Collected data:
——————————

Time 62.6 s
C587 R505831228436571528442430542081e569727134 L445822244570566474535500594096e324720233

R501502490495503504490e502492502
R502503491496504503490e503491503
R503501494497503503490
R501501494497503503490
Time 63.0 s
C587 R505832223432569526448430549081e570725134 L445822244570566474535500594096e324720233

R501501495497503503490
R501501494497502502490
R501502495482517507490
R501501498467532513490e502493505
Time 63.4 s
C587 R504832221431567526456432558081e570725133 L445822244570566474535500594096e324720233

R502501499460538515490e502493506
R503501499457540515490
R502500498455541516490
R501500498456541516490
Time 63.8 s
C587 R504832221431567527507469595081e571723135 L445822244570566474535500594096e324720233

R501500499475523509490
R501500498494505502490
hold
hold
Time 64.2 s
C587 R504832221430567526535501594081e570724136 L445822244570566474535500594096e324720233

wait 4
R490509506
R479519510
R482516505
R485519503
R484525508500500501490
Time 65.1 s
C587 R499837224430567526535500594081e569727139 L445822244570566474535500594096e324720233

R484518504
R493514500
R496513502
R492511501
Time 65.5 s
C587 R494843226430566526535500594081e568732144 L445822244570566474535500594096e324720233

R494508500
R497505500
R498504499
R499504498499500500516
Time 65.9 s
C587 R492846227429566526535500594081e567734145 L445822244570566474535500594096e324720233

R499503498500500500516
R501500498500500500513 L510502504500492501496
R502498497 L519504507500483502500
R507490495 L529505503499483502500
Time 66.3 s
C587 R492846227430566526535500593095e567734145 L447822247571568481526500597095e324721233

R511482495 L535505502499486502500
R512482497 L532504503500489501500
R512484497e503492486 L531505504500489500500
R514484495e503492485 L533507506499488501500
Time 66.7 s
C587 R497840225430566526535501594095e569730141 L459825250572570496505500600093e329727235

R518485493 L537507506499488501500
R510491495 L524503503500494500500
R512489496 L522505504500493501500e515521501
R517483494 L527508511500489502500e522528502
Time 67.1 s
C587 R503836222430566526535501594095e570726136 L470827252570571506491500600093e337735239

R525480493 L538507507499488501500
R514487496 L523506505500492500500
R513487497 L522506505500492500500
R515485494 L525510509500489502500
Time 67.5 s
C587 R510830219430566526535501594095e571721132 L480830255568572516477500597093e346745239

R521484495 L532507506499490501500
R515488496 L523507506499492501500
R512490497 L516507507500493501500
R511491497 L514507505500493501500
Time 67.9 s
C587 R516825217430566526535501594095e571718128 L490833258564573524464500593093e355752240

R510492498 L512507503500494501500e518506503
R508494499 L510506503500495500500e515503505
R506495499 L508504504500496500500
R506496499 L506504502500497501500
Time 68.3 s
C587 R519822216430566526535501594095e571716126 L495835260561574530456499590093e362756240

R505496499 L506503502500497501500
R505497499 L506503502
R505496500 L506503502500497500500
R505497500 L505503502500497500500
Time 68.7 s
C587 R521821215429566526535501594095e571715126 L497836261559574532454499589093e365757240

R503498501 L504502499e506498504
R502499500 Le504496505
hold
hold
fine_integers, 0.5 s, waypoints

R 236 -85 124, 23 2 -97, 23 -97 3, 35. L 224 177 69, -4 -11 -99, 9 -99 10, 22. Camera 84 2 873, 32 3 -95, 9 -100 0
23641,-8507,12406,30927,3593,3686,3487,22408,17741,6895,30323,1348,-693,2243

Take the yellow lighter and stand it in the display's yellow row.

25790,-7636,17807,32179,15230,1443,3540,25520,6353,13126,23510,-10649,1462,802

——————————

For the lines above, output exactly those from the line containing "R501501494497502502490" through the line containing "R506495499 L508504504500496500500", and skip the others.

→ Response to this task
R501501494497502502490
R501502495482517507490
R501501498467532513490e502493505
Time 63.4 s
C587 R504832221431567526456432558081e570725133 L445822244570566474535500594096e324720233

R502501499460538515490e502493506
R503501499457540515490
R502500498455541516490
R501500498456541516490
Time 63.8 s
C587 R504832221431567527507469595081e571723135 L445822244570566474535500594096e324720233

R501500499475523509490
R501500498494505502490
hold
hold
Time 64.2 s
C587 R504832221430567526535501594081e570724136 L445822244570566474535500594096e324720233

wait 4
R490509506
R479519510
R482516505
R485519503
R484525508500500501490
Time 65.1 s
C587 R499837224430567526535500594081e569727139 L445822244570566474535500594096e324720233

R484518504
R493514500
R496513502
R492511501
Time 65.5 s
C587 R494843226430566526535500594081e568732144 L445822244570566474535500594096e324720233

R494508500
R497505500
R498504499
R499504498499500500516
Time 65.9 s
C587 R492846227429566526535500594081e567734145 L445822244570566474535500594096e324720233

R499503498500500500516
R501500498500500500513 L510502504500492501496
R502498497 L519504507500483502500
R507490495 L529505503499483502500
Time 66.3 s
C587 R492846227430566526535500593095e567734145 L447822247571568481526500597095e324721233

R511482495 L535505502499486502500
R512482497 L532504503500489501500
R512484497e503492486 L531505504500489500500
R514484495e503492485 L533507506499488501500
Time 66.7 s
C587 R497840225430566526535501594095e569730141 L459825250572570496505500600093e329727235

R518485493 L537507506499488501500
R510491495 L524503503500494500500
R512489496 L522505504500493501500e515521501
R517483494 L527508511500489502500e522528502
Time 67.1 s
C587 R503836222430566526535501594095e570726136 L470827252570571506491500600093e337735239

R525480493 L538507507499488501500
R514487496 L523506505500492500500
R513487497 L522506505500492500500
R515485494 L525510509500489502500
Time 67.5 s
C587 R510830219430566526535501594095e571721132 L480830255568572516477500597093e346745239

R521484495 L532507506499490501500
R515488496 L523507506499492501500
R512490497 L516507507500493501500
R511491497 L514507505500493501500
Time 67.9 s
C587 R516825217430566526535501594095e571718128 L490833258564573524464500593093e355752240

R510492498 L512507503500494501500e518506503
R508494499 L510506503500495500500e515503505
R506495499 L508504504500496500500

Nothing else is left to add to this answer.